Die „serielle Ästhetik“ in Derridas Texten zeigt, dass im Gegensatz zu den Postulaten ästhetischer Theorien seit Kant die Künste nicht einem Bereich eines desinteressierten Wissens zugeordnet werden können, der von den normativen und ethischen Postulaten des wissenschaftlichen Diskurses losgelöst ist.
In seinen Schriften zur Kunst und Literatur, deren quasiliterarischen Stilpluralismus er aus der Intertextualität der Lyrik Stéphane Mallarmés ableitet, entwickelt Jacques Derrida ein von der philosophischen Dekonstruktion zu unterscheidendes analytisches Verfahren.
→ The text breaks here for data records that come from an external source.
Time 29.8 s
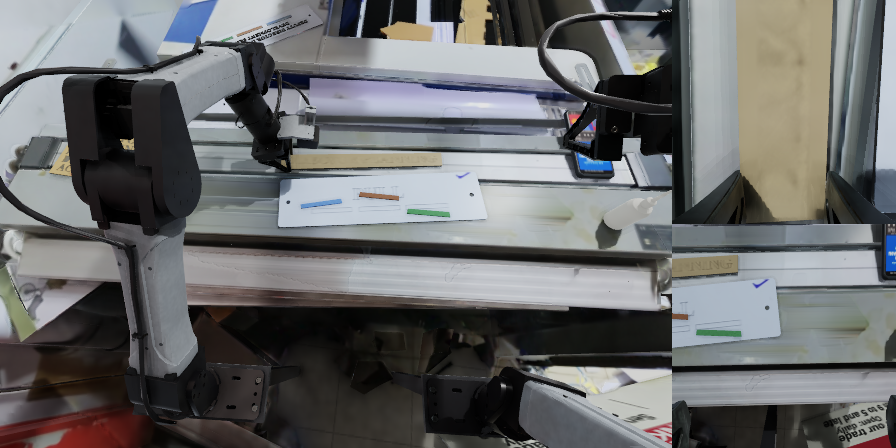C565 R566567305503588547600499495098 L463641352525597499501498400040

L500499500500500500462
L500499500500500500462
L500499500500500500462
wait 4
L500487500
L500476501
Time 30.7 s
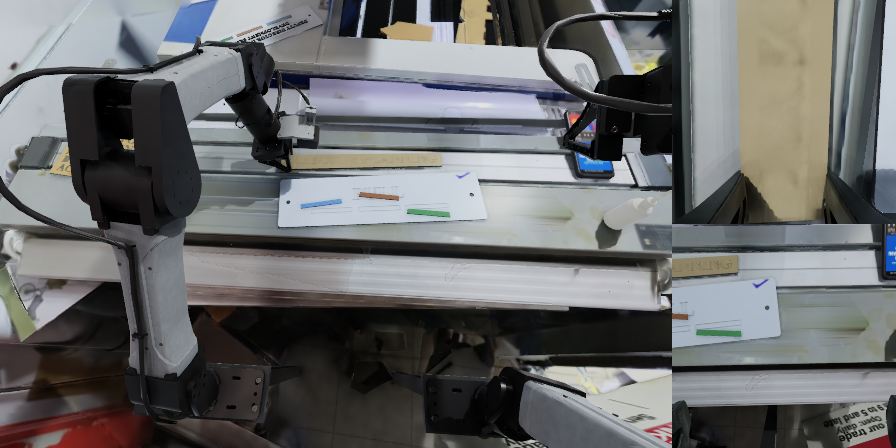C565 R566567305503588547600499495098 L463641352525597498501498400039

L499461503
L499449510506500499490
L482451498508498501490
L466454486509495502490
Die „serielle Ästhetik“ bildet das praktische Instrumentarium für neue Synthesen der Kunstrezeption und -produktion und fordert eine Neueinschätzung traditioneller literatur- bzw. kunsttheoretischer Maximen. Der Kunsterfahrung wird ein Status zugewiesen, der sich nicht unter theoretische Begrifflichkeiten subsumieren lässt. Weder Ästhetik im traditionellen Sinn noch Anti-Ästhetik, stellt die „serielle Ästhetik“ jenseits normativ interpretativer Deutungsraster und begrifflicher Determinierung die Frage nach den Bezügen der ästhetischen Erfahrung zum Nicht-Ästhetischen im Allgemeinen, das heißt zu Politik, Philosophie oder Geschichte. Derridas Textpraxis führt zu einer Verlagerung der Betrachtung visueller Kunstwerke. Die Kategorie des individuellen Kunstwerkes wird nicht länger als Form einer selbstreflexiven Entität erfahrbar, sondern ist eingebunden in eine serielle Struktur.
Thomas Rösch, geboren 1957, studierte Kunst an der Akademie der bildenden Künste in Stuttgart, Kunstgeschichte und Linguistik an der Universität Stuttgart und lebt in Frankfurt am Main.